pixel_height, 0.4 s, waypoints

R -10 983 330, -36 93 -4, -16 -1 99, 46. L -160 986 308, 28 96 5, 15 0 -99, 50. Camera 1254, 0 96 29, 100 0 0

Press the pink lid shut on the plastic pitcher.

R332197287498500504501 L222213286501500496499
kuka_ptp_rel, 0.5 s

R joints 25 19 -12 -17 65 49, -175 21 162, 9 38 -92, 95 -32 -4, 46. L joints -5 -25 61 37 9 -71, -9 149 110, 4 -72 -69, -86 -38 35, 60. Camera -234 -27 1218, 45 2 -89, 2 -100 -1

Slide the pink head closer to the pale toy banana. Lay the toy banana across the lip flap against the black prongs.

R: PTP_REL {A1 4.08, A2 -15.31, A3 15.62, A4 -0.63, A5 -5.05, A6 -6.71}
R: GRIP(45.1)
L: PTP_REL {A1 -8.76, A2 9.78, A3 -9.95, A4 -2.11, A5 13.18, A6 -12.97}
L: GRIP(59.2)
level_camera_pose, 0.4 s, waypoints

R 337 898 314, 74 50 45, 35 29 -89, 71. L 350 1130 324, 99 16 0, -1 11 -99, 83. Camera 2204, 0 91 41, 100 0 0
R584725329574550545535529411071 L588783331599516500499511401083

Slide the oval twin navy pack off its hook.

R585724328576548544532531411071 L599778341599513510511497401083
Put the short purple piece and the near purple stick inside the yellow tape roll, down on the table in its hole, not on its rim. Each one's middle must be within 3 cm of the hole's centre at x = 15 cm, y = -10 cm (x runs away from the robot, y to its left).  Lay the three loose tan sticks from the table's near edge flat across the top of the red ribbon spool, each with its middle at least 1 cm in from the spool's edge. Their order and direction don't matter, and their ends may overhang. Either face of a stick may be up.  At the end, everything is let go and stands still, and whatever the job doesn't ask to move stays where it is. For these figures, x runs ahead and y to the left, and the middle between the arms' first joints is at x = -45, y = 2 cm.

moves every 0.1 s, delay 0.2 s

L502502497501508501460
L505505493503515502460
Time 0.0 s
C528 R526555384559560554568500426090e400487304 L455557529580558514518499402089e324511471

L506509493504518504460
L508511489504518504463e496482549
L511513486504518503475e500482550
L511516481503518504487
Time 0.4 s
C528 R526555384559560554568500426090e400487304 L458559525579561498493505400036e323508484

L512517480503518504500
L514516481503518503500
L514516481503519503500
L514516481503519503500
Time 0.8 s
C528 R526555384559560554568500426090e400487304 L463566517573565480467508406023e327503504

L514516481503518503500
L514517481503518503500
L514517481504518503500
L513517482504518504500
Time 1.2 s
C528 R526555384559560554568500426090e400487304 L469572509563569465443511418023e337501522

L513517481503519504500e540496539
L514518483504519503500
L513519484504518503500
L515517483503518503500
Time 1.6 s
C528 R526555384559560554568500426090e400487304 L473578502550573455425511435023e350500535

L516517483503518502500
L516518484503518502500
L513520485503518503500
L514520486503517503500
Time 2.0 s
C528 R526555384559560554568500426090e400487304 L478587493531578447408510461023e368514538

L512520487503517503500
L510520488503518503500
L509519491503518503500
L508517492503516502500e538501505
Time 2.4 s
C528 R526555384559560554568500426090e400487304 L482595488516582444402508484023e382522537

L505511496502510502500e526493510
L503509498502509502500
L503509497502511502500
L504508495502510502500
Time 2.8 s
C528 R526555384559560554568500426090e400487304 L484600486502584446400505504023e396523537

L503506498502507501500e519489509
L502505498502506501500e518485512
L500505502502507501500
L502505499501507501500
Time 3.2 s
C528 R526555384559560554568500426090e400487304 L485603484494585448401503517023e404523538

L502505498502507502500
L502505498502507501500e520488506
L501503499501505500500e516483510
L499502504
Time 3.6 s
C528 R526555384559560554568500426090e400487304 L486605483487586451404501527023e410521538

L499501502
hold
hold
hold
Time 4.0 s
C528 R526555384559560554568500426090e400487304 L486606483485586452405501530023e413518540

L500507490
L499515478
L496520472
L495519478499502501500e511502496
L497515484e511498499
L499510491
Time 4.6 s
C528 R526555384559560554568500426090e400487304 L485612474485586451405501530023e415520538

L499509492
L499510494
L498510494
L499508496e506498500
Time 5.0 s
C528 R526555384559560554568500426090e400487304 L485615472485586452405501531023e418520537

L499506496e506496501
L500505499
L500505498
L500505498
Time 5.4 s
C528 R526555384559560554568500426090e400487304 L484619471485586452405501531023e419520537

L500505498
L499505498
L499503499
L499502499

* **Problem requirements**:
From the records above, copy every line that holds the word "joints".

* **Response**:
R joints 25 19 -12 -17 65 49, -175 21 162, 9 38 -92, 95 -32 -4, 46. L joints -5 -25 61 37 9 -71, -9 149 110, 4 -72 -69, -86 -38 35, 60. Camera -234 -27 1218, 45 2 -89, 2 -100 -1
Put the short purple piece and the near purple stick inside the yellow tape roll, down on the table in its hole, not on its rim. Each one's middle must be within 3 cm of the hole's centre at x = 15 cm, y = -10 cm (x runs away from the robot, y to its left).  Lay the three loose tan sticks from the table's near edge flat across the top of the red ribbon spool, each with its middle at least 1 cm in from the spool's edge. Their order and direction don't matter, and their ends may overhang. Either face of a stick may be up.  At the end, everything is let go and stands still, and whatever the job doesn't ask to move stays where it is. For these figures, x runs ahead and y to the left, and the middle between the arms' first joints is at x = -45, y = 2 cm.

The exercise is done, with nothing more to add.